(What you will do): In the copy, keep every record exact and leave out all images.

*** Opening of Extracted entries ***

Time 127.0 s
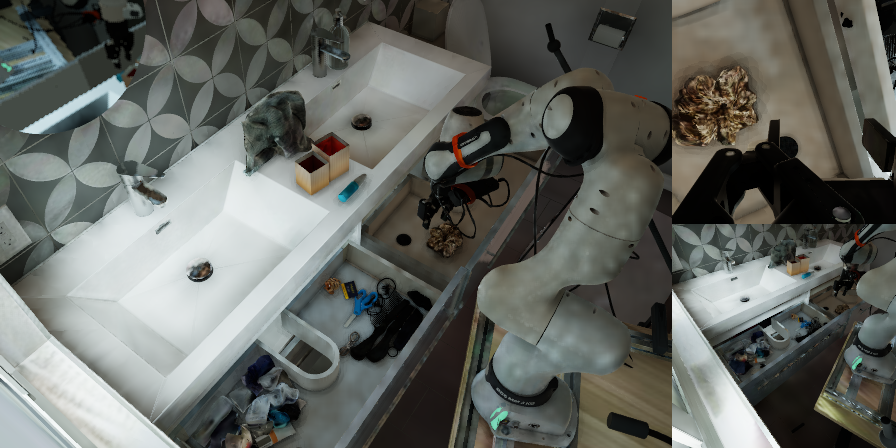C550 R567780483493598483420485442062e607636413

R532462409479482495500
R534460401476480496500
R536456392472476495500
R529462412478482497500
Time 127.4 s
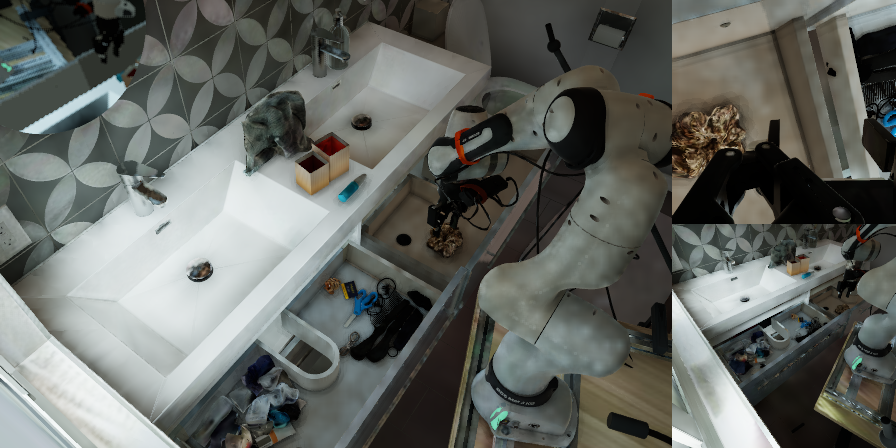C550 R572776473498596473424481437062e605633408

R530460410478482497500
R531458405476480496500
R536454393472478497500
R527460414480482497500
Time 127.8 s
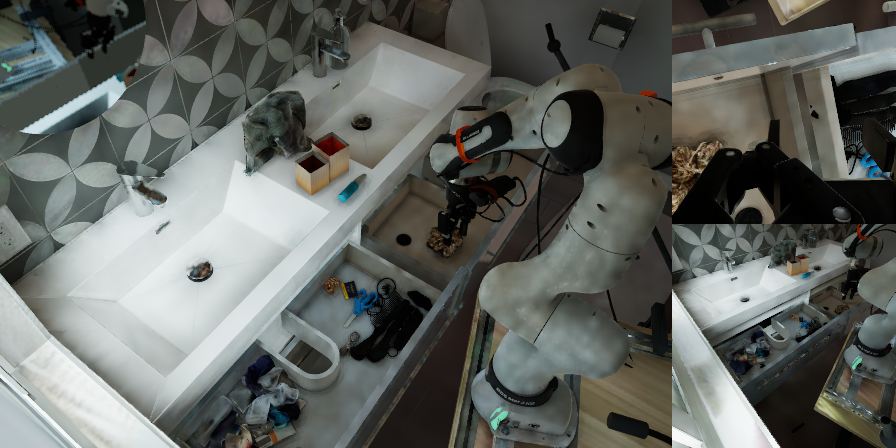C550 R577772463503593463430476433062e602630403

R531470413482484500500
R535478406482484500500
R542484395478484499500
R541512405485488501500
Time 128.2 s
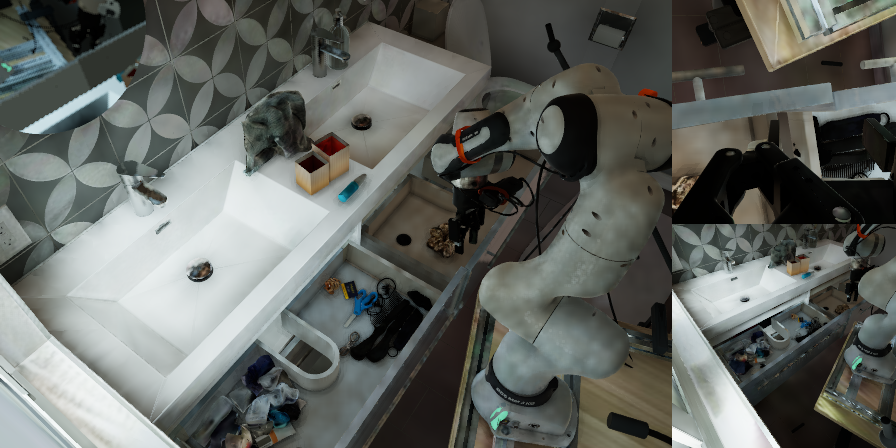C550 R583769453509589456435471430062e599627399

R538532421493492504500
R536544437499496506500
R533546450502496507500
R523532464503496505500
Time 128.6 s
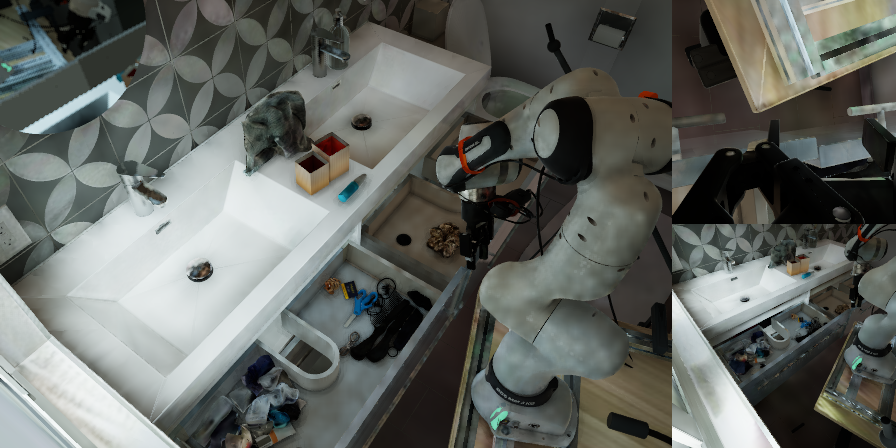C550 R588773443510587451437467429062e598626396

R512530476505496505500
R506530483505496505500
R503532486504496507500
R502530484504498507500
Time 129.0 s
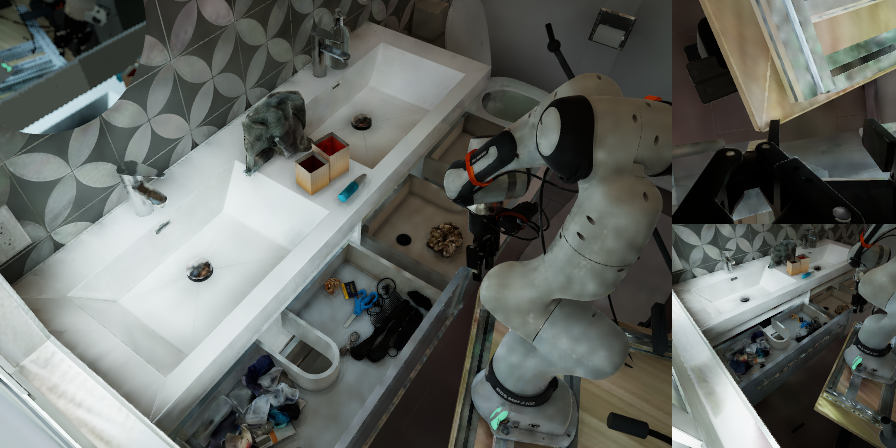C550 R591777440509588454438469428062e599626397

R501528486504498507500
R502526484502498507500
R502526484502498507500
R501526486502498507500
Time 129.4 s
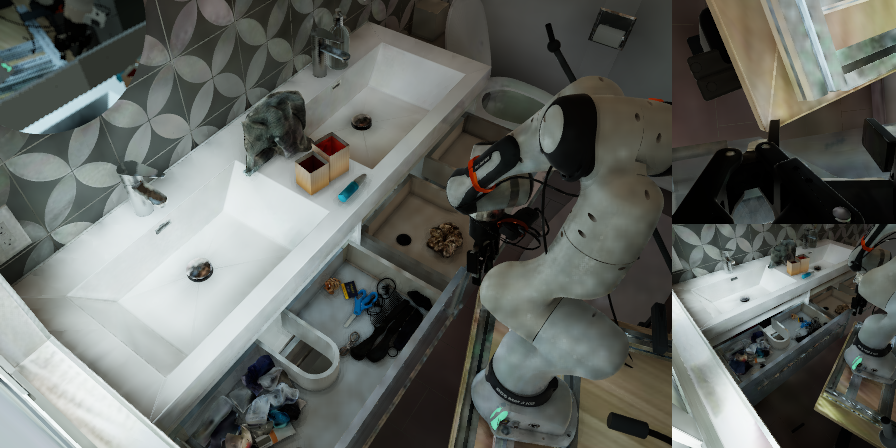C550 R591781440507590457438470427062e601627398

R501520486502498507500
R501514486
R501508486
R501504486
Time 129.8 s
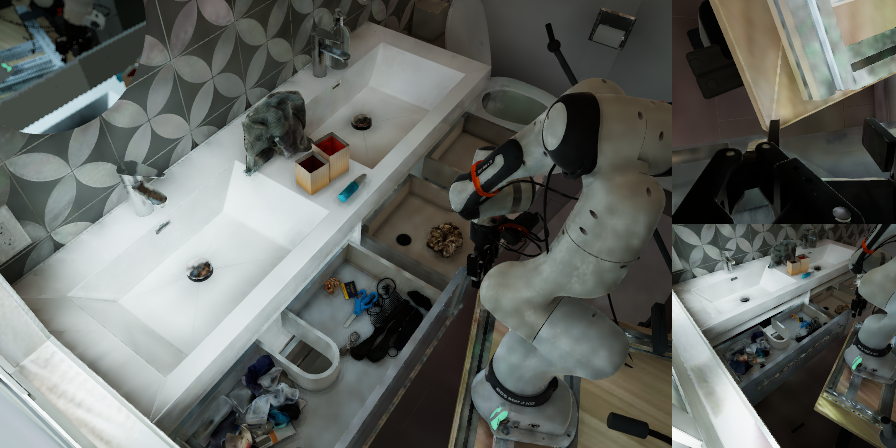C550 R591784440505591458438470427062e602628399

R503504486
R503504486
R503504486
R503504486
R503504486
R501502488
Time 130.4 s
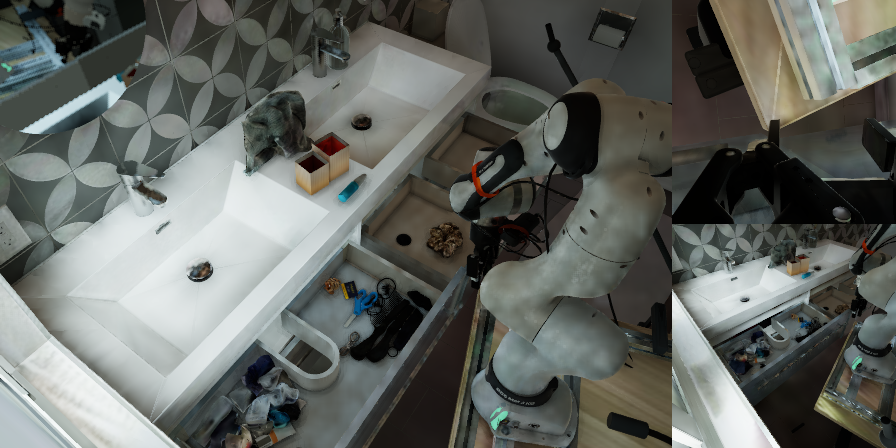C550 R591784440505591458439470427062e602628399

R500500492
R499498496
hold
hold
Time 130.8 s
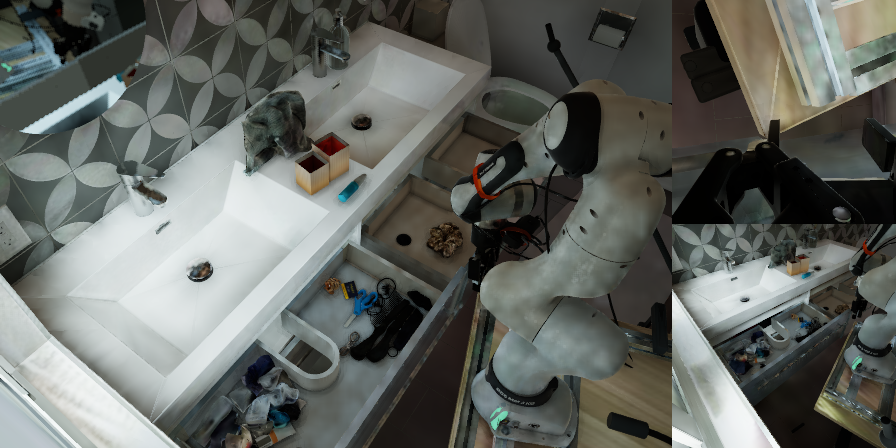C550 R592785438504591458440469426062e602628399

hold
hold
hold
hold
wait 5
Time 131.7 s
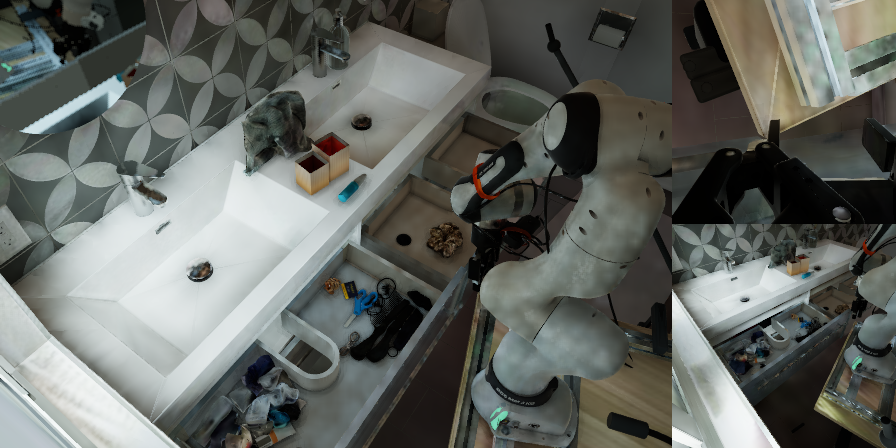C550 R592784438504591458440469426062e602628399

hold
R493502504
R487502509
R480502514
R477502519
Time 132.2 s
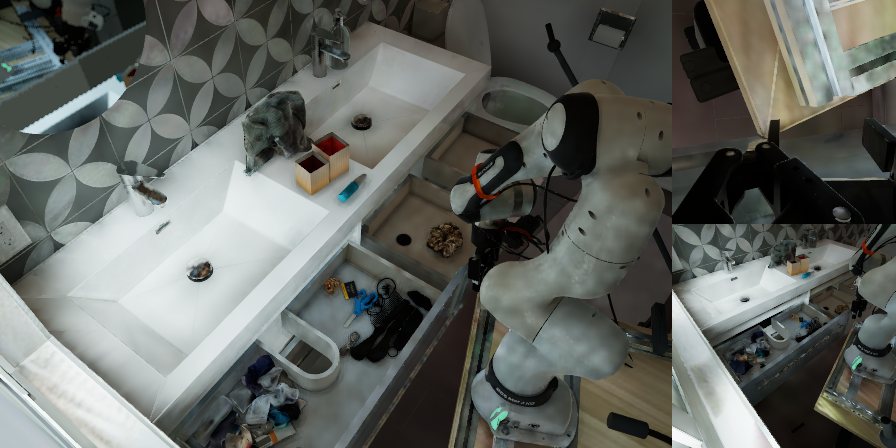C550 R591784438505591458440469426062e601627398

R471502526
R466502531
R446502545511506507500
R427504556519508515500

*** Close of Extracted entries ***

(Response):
Time 127.0 s
C550 R567780483493598483420485442062e607636413

R532462409479482495500
R534460401476480496500
R536456392472476495500
R529462412478482497500
Time 127.4 s
C550 R572776473498596473424481437062e605633408

R530460410478482497500
R531458405476480496500
R536454393472478497500
R527460414480482497500
Time 127.8 s
C550 R577772463503593463430476433062e602630403

R531470413482484500500
R535478406482484500500
R542484395478484499500
R541512405485488501500
Time 128.2 s
C550 R583769453509589456435471430062e599627399

R538532421493492504500
R536544437499496506500
R533546450502496507500
R523532464503496505500
Time 128.6 s
C550 R588773443510587451437467429062e598626396

R512530476505496505500
R506530483505496505500
R503532486504496507500
R502530484504498507500
Time 129.0 s
C550 R591777440509588454438469428062e599626397

R501528486504498507500
R502526484502498507500
R502526484502498507500
R501526486502498507500
Time 129.4 s
C550 R591781440507590457438470427062e601627398

R501520486502498507500
R501514486
R501508486
R501504486
Time 129.8 s
C550 R591784440505591458438470427062e602628399

R503504486
R503504486
R503504486
R503504486
R503504486
R501502488
Time 130.4 s
C550 R591784440505591458439470427062e602628399

R500500492
R499498496
hold
hold
Time 130.8 s
C550 R592785438504591458440469426062e602628399

hold
hold
hold
hold
wait 5
Time 131.7 s
C550 R592784438504591458440469426062e602628399

hold
R493502504
R487502509
R480502514
R477502519
Time 132.2 s
C550 R591784438505591458440469426062e601627398

R471502526
R466502531
R446502545511506507500
R427504556519508515500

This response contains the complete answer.